In announcing the withdrawal of the Commentary and release of the staff report, the FTC stated that the Commentary "has become partially obsolete since it was issued 21 years ago."  The new staff report deletes several interpretations in the Commentary that have since been repealed, modified or otherwise amended, and adds updated interpretations to reflect changes in the law since the Commentary was released in 1990.  The FTC stated that, given the Commentary's staleness, it "does not believe it is appropriate to transfer the Commentary."

The staff report highlighted several sections where the report differed from the Commentary, including:

·         Departments of Motor Vehicles:  The report does not adopt the Commentary’s position that a DMV providing motor vehicle reports for insurance underwriting purposes can be a “consumer reporting agency” for purposes of the FCRA.
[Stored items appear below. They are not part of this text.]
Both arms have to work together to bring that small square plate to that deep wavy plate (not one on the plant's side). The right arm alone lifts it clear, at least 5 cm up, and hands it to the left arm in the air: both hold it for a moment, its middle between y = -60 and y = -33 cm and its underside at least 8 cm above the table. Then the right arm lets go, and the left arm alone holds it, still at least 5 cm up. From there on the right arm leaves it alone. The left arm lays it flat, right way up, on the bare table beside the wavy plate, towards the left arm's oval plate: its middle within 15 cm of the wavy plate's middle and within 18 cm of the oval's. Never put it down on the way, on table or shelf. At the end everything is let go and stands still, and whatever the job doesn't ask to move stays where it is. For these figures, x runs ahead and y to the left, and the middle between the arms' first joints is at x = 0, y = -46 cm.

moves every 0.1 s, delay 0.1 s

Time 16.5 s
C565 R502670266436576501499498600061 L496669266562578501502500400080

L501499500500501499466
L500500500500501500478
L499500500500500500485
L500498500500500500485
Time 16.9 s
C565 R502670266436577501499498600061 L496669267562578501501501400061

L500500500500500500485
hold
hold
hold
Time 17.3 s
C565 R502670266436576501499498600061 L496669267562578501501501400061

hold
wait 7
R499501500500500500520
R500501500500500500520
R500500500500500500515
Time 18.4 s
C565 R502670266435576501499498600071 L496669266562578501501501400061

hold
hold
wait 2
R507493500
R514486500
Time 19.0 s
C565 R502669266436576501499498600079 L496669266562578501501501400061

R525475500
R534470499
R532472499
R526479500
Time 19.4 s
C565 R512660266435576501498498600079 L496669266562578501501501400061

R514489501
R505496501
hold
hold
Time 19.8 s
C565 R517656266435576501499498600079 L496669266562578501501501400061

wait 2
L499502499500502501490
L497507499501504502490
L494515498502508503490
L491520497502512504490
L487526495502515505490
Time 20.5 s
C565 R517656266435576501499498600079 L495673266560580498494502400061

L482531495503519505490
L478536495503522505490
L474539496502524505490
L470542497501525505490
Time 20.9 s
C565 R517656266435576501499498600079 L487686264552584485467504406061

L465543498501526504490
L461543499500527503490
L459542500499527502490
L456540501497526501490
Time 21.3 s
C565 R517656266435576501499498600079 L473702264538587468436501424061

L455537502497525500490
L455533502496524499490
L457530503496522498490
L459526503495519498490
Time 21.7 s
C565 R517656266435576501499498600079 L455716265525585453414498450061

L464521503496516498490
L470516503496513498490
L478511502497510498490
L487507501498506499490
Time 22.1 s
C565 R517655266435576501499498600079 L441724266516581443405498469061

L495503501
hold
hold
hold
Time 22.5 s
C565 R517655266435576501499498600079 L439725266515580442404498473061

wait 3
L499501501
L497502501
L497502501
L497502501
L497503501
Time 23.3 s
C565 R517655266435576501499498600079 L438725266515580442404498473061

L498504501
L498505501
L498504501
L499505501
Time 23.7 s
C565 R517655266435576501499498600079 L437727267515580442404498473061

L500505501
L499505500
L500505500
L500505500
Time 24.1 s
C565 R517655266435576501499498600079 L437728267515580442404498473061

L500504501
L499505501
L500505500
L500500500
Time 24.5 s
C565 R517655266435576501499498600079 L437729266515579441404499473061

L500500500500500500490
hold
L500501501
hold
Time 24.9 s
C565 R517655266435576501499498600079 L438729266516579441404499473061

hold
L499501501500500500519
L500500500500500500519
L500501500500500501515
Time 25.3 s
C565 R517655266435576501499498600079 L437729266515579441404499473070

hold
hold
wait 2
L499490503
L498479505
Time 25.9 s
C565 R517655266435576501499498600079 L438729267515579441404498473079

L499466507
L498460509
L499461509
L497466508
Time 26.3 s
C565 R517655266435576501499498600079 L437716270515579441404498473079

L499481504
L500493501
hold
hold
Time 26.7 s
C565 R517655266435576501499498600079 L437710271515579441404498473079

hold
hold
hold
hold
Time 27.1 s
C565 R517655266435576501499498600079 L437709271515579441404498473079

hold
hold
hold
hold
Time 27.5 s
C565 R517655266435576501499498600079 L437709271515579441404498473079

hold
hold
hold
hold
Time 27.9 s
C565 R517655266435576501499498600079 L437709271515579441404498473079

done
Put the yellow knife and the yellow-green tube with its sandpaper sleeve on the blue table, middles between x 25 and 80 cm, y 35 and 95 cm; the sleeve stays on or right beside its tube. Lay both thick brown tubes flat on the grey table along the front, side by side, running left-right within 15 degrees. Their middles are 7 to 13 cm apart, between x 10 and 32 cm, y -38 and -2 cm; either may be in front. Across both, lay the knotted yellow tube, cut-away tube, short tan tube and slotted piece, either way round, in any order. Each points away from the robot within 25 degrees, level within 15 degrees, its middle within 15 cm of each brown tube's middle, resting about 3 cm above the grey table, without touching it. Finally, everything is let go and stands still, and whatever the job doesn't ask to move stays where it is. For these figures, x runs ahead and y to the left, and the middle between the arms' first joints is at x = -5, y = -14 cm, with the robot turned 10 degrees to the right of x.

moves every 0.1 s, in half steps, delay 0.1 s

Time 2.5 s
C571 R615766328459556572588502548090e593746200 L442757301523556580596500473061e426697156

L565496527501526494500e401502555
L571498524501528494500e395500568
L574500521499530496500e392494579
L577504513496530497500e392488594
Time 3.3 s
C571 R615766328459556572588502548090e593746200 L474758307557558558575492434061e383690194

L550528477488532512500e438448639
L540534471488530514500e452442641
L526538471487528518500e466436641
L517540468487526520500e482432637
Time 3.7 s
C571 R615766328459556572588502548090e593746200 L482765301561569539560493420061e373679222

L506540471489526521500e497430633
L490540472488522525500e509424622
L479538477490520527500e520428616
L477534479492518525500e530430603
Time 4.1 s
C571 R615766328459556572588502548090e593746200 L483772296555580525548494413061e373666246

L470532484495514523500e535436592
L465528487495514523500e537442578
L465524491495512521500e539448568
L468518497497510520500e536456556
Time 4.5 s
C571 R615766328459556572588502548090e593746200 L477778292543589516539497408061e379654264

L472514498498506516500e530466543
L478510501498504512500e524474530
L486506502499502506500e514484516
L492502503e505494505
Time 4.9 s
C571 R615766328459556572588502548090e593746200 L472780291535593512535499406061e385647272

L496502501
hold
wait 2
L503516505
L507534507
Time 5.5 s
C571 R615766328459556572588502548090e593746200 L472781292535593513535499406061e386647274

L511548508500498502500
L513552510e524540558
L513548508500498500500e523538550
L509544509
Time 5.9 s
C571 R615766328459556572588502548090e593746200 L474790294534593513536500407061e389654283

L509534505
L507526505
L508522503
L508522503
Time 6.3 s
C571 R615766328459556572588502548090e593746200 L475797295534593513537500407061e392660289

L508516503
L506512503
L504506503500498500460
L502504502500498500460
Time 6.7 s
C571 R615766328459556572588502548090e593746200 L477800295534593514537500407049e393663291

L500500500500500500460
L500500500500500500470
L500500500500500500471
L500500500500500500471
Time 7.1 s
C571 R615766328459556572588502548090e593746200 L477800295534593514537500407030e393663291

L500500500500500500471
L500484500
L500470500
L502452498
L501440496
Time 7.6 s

·         Commercial Transactions:  The report adopts the positions of staff opinion letters issued in 2000 and 2001 that (1) a report by a consumer reporting agency is a “consumer report” even if it used for commercial purposes, and (2) an application for business credit does not give rise to a permissible purposes unless the report is on an individual who will be personally liable for the debt.

·         Joint Users: The staff report recognizes that the term “joint user” does not appear in the FCRA and therefore removes that terminology.

·         Identified Information:  The staff report clarifies that, given the advances in technology and the availability of consumer data, information contained on “credit guides” may still constitute a “credit report” even if it does not identify the consumer by name if it could “otherwise be reasonably linked to the consumer.”

·         Address in Adverse Action Notices:  The staff report permits consumer reporting agencies to list a post office box designated to receive disputes from consumers.

Since much of the FTC’s authority to enforce the FCRA has now been transferred to the CFPB, it remains to be seen what impact this new staff report will have on how the CFPB chooses to interpret and enforce the FCRA.